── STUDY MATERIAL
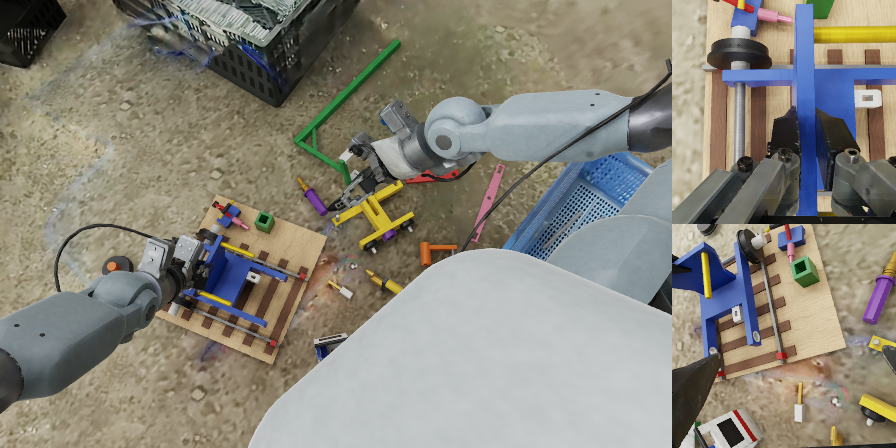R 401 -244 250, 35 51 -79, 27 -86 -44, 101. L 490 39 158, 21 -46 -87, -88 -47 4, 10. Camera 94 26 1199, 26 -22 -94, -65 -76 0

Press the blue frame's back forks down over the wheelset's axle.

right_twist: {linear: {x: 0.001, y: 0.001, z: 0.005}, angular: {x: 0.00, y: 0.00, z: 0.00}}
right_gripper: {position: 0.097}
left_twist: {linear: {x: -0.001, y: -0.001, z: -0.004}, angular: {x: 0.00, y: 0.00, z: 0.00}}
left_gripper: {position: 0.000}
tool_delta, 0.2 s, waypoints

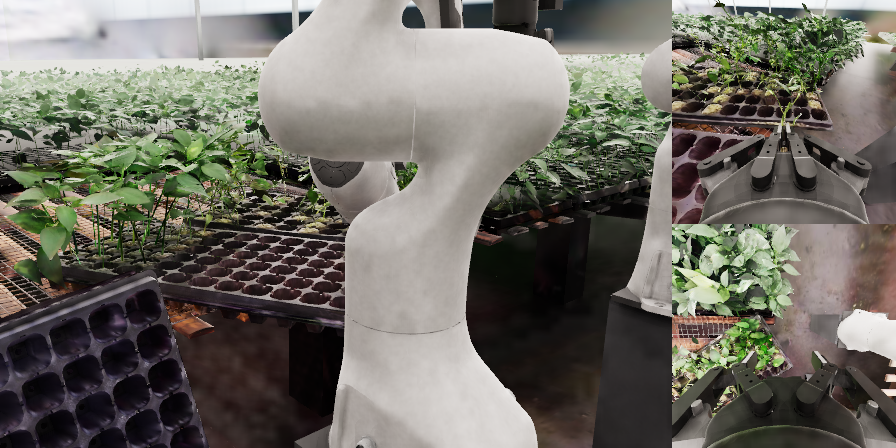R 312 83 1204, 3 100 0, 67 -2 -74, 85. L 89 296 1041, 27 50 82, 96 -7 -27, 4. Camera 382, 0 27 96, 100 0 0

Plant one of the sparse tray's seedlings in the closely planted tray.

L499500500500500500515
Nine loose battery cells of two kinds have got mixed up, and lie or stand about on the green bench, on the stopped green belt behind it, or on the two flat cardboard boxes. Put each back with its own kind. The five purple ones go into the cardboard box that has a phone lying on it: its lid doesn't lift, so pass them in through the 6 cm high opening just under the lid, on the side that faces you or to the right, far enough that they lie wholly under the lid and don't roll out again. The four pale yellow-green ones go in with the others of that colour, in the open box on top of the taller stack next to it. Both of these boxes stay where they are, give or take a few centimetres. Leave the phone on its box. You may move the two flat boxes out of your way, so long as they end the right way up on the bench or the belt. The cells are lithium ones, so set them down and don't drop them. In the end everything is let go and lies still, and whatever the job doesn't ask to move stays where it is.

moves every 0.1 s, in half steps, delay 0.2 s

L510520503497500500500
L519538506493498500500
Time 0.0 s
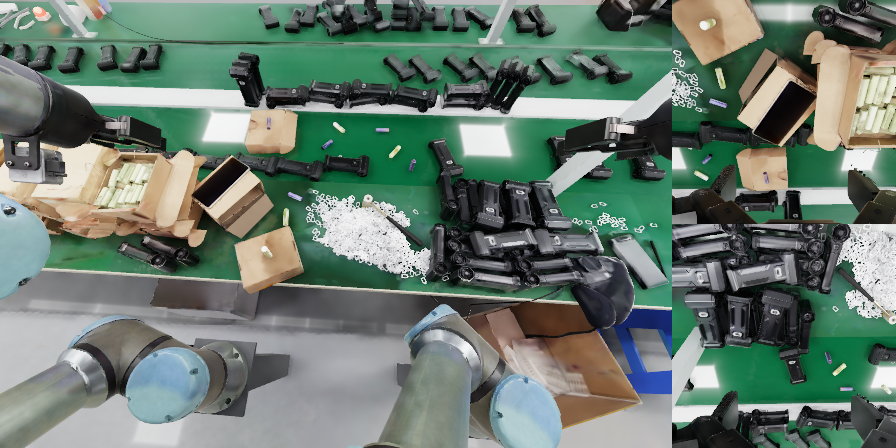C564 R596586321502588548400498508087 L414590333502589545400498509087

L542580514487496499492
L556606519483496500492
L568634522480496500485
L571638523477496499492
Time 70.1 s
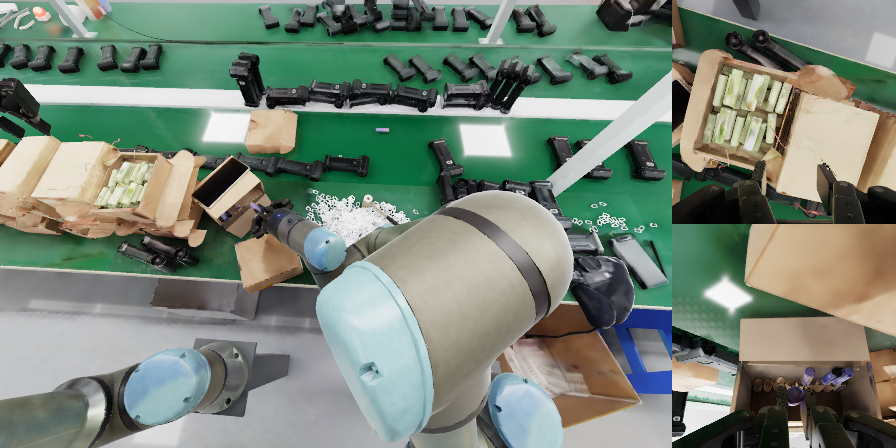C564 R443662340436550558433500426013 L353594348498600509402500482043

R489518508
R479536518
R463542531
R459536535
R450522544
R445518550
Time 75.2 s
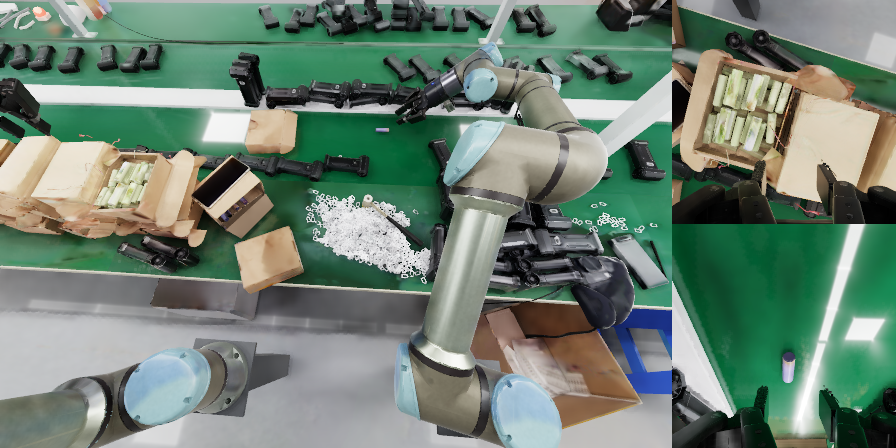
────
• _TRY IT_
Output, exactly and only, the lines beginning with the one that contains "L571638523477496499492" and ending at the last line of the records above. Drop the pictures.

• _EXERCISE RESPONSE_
L571638523477496499492
Time 70.1 s
C564 R443662340436550558433500426013 L353594348498600509402500482043

R489518508
R479536518
R463542531
R459536535
R450522544
R445518550
Time 75.2 s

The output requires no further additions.